EU pig farmers are not inclined to expand
I noted in my July column that the EU’s pig farmers were not inclined to expand – ASF, the volatility of prices and low margins were not encouraging a positive outlook. The EU pig price chart shown as Figure 7 shows volatility but also shows signs of levelling off. But prices are weak and, at these levels, most EU farmers are losing money.
The collapse of China’s demand for pigmeat imports in the 2nd and 3rd quarter will have been a heavy blow to the European pig sector which has not fully recovered from Covid-19 – either on the demand side or the supply side. In the latest census results, only Spanish and Danish farmers seemed inclined to hold their breeding herd numbers steady or to increase them. All other major pig producing member states were cutting back.
Supply side of pig industry is not robust
Reports of Porcine Reproductive and Respiratory Syndrome (PRRS) incidence in the USA, the ongoing presence of ASF in China and China’s hog cycle, and the possibilities of ASF infections crossing from wild boar to commercial pigs in Europe or reaching America, mean that the supply side of the global pig industry is far from robust.
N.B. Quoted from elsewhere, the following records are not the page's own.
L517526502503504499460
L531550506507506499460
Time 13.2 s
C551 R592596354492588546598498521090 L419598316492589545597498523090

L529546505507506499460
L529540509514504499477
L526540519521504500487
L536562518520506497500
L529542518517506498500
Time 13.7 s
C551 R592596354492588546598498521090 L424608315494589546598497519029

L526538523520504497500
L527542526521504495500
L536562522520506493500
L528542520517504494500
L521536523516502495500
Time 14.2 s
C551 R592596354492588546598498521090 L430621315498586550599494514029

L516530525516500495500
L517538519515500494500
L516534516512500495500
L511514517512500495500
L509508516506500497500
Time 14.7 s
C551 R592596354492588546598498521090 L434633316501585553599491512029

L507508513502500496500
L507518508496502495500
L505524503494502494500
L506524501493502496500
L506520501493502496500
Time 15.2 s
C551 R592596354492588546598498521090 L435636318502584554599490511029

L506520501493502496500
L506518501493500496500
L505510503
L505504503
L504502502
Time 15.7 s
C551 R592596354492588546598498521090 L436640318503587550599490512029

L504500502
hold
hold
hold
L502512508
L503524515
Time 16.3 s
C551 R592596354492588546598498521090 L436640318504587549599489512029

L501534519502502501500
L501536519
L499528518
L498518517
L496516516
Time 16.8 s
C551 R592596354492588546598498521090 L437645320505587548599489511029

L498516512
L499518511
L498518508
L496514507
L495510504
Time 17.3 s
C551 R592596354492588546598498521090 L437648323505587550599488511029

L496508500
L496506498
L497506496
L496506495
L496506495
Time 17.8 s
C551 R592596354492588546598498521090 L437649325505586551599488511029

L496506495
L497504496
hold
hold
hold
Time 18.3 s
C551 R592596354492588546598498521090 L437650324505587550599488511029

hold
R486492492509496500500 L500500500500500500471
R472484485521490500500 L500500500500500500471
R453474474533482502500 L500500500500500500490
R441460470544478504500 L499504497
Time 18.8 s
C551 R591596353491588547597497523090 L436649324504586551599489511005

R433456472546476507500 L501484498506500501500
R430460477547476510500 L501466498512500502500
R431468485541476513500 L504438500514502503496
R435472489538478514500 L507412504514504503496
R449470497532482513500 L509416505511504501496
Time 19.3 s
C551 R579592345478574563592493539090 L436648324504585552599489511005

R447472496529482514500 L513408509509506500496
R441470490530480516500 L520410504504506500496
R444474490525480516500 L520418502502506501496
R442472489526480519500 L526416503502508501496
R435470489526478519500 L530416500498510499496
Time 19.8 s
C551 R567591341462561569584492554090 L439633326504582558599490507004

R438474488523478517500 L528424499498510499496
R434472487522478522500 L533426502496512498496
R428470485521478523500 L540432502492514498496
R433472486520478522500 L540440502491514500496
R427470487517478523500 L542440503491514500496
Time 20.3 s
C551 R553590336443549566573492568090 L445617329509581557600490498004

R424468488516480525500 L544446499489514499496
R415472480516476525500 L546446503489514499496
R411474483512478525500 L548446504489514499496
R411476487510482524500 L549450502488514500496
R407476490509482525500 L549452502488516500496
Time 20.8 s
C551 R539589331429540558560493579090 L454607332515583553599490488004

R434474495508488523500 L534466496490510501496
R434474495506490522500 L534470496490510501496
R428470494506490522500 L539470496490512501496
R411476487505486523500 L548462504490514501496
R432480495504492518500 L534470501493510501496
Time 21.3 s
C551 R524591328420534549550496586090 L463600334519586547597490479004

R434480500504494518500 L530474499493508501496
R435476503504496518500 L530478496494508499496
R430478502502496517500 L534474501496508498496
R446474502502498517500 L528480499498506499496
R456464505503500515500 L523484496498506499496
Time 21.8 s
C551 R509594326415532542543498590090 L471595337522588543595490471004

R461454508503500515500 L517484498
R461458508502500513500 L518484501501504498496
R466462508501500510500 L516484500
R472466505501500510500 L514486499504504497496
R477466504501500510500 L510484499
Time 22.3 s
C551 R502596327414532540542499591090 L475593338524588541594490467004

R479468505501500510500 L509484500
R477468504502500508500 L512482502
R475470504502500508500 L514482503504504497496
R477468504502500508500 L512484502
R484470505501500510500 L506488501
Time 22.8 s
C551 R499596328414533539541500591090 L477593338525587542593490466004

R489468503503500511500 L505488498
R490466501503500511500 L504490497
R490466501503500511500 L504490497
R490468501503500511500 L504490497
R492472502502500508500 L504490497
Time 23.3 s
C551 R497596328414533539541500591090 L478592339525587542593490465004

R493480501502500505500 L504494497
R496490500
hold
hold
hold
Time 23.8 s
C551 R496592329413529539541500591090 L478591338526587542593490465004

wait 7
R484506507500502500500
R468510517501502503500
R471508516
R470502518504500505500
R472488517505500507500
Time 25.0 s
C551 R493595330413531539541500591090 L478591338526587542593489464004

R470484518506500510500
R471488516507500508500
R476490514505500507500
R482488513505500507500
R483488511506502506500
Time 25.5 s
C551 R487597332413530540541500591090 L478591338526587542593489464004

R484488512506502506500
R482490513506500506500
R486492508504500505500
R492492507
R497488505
Pig producers and processors have the worst of both worlds in front of them. In the short and medium term supply is contracting or likely to contract because of low margins, disease, or the mechanics of the hog cycle. Prices, however, could yet recover strongly if producers contract too much and/or post-Covid demand comes back quickly and in strength.
The premium for local pork chains
A global answer to the questions raised by the various scenarios isn’t easy to compute. It’s likely that, against a background of global gloom and boom individual countries and regions will work out their own recovery, or their return to misery. Global trade (globalisation) could once be relied upon to smooth out these disparate effects but with major problems in ocean freight activity, Covid, animal disease and geo-politics in play we don’t have the usual tools to help restore equilibrium.
Globalisation and global trade used to offer businesses a more certain environment since supply chains could adapt and flow around regional problems. For a variety of reasons, those responses are less easy to put into play now and there will be a premium put on resilient local supply chains.